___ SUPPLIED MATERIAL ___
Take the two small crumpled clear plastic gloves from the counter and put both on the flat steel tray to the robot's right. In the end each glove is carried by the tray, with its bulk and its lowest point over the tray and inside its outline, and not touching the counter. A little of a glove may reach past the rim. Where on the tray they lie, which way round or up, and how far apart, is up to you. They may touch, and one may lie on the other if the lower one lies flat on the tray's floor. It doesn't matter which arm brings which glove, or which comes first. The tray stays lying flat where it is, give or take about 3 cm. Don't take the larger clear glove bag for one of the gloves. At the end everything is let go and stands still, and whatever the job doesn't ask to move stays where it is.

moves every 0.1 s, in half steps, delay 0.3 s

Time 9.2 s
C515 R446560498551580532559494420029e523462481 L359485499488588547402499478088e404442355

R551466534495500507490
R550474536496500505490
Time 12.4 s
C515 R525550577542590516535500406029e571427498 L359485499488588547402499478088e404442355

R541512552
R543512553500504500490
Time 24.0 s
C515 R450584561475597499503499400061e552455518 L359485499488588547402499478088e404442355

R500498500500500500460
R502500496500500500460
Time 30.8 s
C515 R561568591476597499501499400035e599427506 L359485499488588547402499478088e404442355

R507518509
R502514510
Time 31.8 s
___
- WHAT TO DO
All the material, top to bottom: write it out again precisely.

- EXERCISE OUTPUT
Take the two small crumpled clear plastic gloves from the counter and put both on the flat steel tray to the robot's right. In the end each glove is carried by the tray, with its bulk and its lowest point over the tray and inside its outline, and not touching the counter. A little of a glove may reach past the rim. Where on the tray they lie, which way round or up, and how far apart, is up to you. They may touch, and one may lie on the other if the lower one lies flat on the tray's floor. It doesn't matter which arm brings which glove, or which comes first. The tray stays lying flat where it is, give or take about 3 cm. Don't take the larger clear glove bag for one of the gloves. At the end everything is let go and stands still, and whatever the job doesn't ask to move stays where it is.

moves every 0.1 s, in half steps, delay 0.3 s

Time 9.2 s
C515 R446560498551580532559494420029e523462481 L359485499488588547402499478088e404442355

R551466534495500507490
R550474536496500505490
Time 12.4 s
C515 R525550577542590516535500406029e571427498 L359485499488588547402499478088e404442355

R541512552
R543512553500504500490
Time 24.0 s
C515 R450584561475597499503499400061e552455518 L359485499488588547402499478088e404442355

R500498500500500500460
R502500496500500500460
Time 30.8 s
C515 R561568591476597499501499400035e599427506 L359485499488588547402499478088e404442355

R507518509
R502514510
Time 31.8 s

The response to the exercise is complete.